Amplifying end-to-end collaboration in science

Rafael Rosengarten, CEO of Genialis, believes we can leverage pandemic-driven collaboration approaches to continue to develop collaboration across drug development silos to support end-to-end collaboration and close the drug discovery and development feedback loop…

“2020 and COVID brought a collaborative approach to science in unprecedented ways. In the second half of 2021, when we return to more in-person-type interactions, the over index on collaboration will be a good thing.”

When asked for his thoughts on the outcomes of pandemic-driven collaboration, Rosengarten said; “…people miss hugging other people and the physical contact we used to share. And so, I think that folks are going to be really eager to continue to amplify this collaborative approach to science.”
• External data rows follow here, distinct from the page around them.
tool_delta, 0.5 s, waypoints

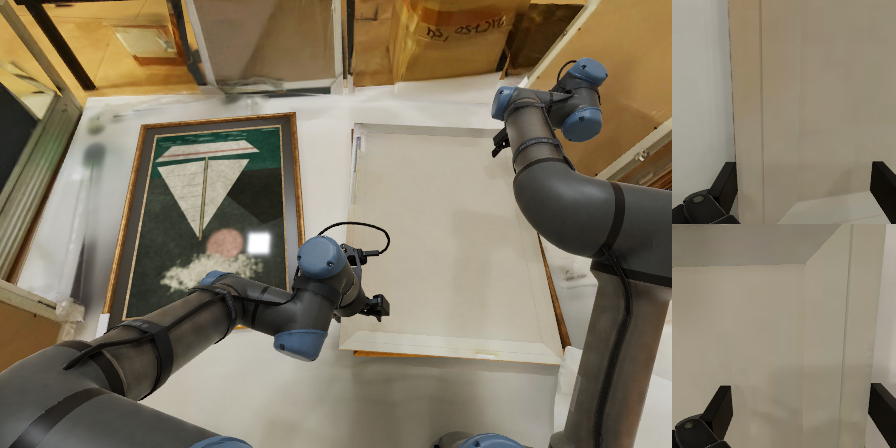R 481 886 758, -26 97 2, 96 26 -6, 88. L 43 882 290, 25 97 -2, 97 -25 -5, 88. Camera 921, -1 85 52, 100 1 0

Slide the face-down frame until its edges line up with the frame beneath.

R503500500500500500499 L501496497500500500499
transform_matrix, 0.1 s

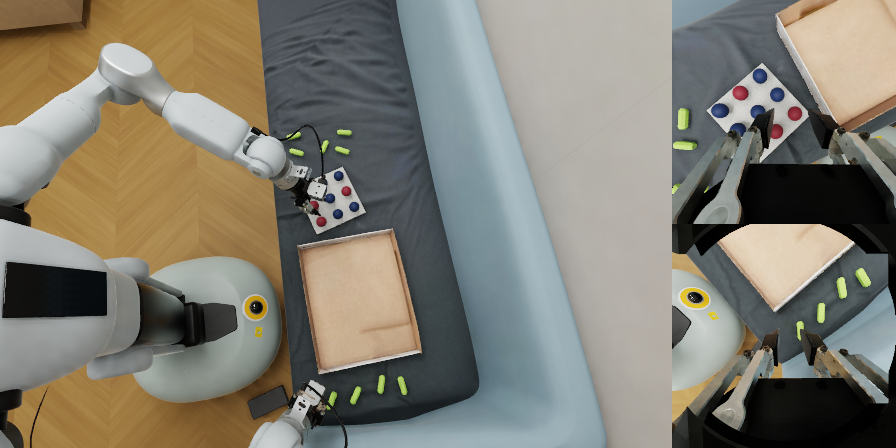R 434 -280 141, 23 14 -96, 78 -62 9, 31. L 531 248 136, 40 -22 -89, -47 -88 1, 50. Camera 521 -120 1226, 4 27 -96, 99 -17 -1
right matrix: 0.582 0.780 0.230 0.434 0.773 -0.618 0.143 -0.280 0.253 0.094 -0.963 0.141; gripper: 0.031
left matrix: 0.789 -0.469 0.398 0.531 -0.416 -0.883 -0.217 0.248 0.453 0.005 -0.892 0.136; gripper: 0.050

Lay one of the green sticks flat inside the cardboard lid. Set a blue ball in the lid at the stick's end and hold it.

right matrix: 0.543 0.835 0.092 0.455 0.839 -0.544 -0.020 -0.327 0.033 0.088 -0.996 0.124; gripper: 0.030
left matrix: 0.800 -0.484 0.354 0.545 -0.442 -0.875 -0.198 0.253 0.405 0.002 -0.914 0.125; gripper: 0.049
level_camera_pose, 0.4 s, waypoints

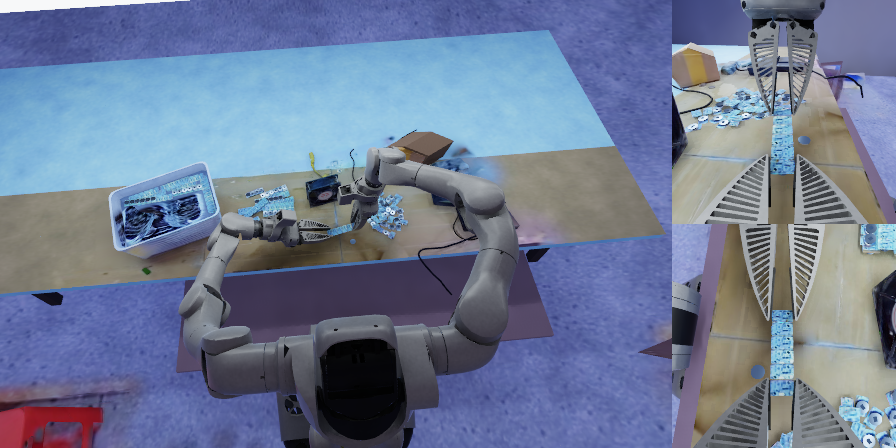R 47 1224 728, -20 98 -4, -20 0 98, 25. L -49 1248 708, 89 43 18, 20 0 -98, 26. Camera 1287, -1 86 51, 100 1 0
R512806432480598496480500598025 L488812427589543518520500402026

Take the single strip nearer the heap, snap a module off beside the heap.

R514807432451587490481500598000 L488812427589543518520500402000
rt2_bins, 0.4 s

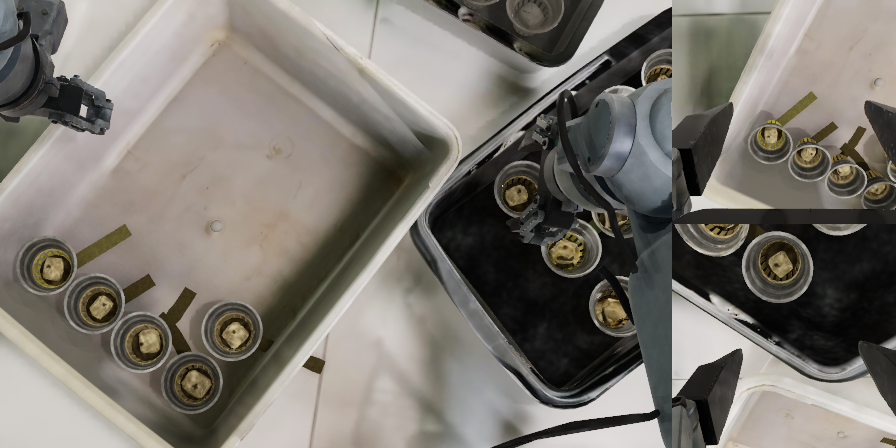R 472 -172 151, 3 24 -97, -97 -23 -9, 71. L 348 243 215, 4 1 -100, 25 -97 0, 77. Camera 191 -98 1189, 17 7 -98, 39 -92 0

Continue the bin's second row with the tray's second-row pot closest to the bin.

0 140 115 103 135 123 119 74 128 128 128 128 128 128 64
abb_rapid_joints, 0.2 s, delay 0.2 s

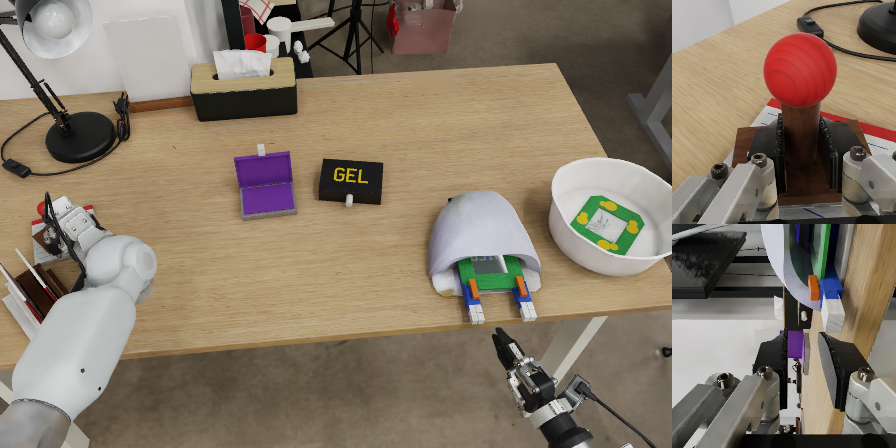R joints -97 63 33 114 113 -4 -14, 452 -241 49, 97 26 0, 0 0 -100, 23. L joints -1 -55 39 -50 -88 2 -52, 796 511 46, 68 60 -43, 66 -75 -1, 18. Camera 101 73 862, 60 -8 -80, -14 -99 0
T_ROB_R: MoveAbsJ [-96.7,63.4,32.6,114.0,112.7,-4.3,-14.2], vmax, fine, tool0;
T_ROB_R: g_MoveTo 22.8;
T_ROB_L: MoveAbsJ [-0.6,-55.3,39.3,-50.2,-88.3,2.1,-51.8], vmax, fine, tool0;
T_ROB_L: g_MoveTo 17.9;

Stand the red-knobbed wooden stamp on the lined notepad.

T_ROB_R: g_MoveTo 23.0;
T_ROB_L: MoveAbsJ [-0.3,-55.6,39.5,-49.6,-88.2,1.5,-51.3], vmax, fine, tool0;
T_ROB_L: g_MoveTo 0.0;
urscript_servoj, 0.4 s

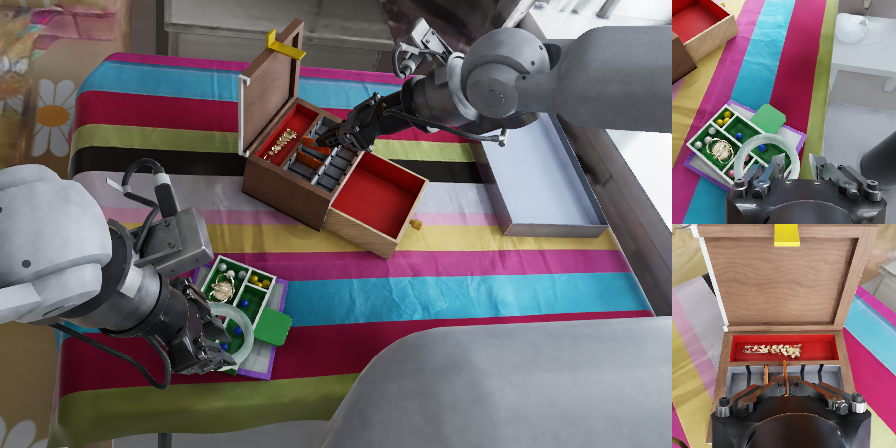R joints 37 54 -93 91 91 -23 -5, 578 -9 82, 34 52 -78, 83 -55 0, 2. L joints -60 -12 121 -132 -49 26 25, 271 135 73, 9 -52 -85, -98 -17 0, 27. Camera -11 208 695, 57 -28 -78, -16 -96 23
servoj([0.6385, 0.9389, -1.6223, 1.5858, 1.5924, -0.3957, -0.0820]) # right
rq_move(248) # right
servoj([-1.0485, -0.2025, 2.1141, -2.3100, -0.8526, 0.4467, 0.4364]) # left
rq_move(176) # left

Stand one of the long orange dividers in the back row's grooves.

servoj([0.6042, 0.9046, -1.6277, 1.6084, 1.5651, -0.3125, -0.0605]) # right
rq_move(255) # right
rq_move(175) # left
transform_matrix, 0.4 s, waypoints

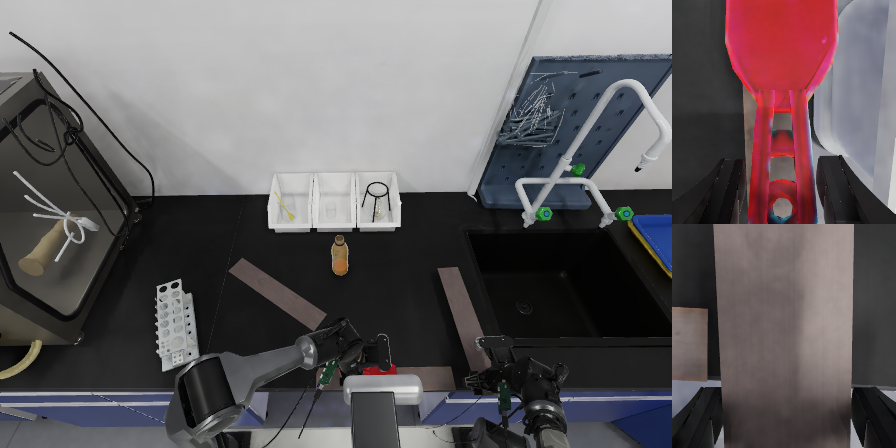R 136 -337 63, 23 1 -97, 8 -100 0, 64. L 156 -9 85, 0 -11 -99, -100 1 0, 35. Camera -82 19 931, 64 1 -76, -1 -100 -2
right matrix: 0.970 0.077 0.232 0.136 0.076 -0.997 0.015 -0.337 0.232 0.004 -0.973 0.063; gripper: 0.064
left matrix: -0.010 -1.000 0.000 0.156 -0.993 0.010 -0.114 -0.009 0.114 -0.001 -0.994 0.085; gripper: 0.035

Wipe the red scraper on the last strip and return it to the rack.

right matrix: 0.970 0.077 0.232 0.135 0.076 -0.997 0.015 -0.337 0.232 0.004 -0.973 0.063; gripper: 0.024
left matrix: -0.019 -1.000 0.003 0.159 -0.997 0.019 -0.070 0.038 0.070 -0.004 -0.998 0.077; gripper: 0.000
Rosengarten notes that in addressing the global health crisis created by the COVID-19 pandemic, it was each to become deaf and blind to the progress made by science and biology throughout 2020.

“2020 has been a banner year for the application of AI and healthcare for public health reasons and otherwise,” he said, explaining that he’s most excited about now starting to think about how we build links across the current silos to connect workgroup functions in drug discovery and development. He hopes for the development of systems and frameworks to link the breakthrough technologies in generative chemistry that uncover new molecules, how they function and what they target, with the translational medicine at the clinic end, that takes clinical trials for these biomarkers into the market. He suggests that these solutions will most likely rely on AI.
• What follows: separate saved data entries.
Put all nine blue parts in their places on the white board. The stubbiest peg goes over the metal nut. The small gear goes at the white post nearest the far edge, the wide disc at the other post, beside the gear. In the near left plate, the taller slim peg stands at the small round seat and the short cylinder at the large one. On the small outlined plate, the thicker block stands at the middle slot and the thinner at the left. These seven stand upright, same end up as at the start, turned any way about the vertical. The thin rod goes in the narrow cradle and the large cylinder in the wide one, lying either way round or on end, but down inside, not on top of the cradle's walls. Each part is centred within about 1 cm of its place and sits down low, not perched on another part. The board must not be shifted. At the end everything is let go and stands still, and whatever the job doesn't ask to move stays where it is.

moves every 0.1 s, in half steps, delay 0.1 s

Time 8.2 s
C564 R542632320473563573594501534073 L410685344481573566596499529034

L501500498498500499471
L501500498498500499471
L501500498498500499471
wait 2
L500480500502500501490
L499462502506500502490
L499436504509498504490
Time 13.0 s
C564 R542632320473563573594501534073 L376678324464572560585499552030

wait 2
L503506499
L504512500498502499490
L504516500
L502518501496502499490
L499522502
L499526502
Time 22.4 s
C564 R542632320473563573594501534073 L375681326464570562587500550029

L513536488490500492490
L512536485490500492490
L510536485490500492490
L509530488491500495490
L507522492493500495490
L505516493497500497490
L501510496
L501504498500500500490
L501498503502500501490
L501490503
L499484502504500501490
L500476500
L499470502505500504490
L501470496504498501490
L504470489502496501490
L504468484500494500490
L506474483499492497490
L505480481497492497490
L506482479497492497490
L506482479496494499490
“In 2021, it's about connective tissue. It's about connecting people, connecting data.” He says. The application areas required to make this happen are ripe. We should now be able to connect to one another and close the collaborative feedback loop.

AI-driven omics for clinical diagnostics

Dr Klaus Lindpaintner MD, is Chief Medical Officer and Chief Scientific Officer at InterVenn BioSciences. He believes we are currently witnessing an explosion in the application of omics to clinical diagnostics and that laboratories will increasingly focus on protein-based markers…

The development of medically applicable predictive tools is being driven by significant progress in wet-lab technology, suggests Lindpaintner.

Specifically, for instance, mass spectrometry vitrectomy – evaluation of biomarkers in protein rich vitreous biopsy samples. “That has really propelled proteomics forward from where we used to just look at genomics,” he said. “What we’ve been witnessing is the advent of what people refer to as liquid biopsies. Mainly - the ability to really understand, treat and monitor cancer based on blood samples rather than what used to be necessarily tissue samples, which are much more invasive and difficult to get.”

As we move into 2021, Lindpaintner believes more and more laboratories and companies, while continuing to look at DNA-based markers, will increasingly focus on protein-based markers.

“The amazing power of artificial intelligence allows us to really look at the data and process the amazing amount of data that are being generated,” he says, noting that AI-driven data collection and evaluation is both scalable and ultimately applicable to clinical practice, to the benefit of the patient. This has both fertilised how experts think and energised the clinical diagnostics field in a dramatic fashion. “…the pandemic has clearly highlighted the importance of biotechnology - the importance of thinking very actively about how we can improve medicine as rapidly as possible.”

"AI trends allow us to mine very very large sets of real-world clinical data. To extract information that is otherwise very, very difficult to get at. And that clearly fertilises clinical research and ultimately allows us to devise the testing algorithms as well as, down the line, novel therapeutics that heretofore just were not possible.”

Just as current AI-driven tools can recognise faces, future applications will recognise molecular structures in a way that is vastly more powerful and faster than was ever possible before. Given the complexity of biology, Lindpaintner believes the advance of artificial intelligence, machine learning and neural networks is essential to enable us to move forward at an increasing pace.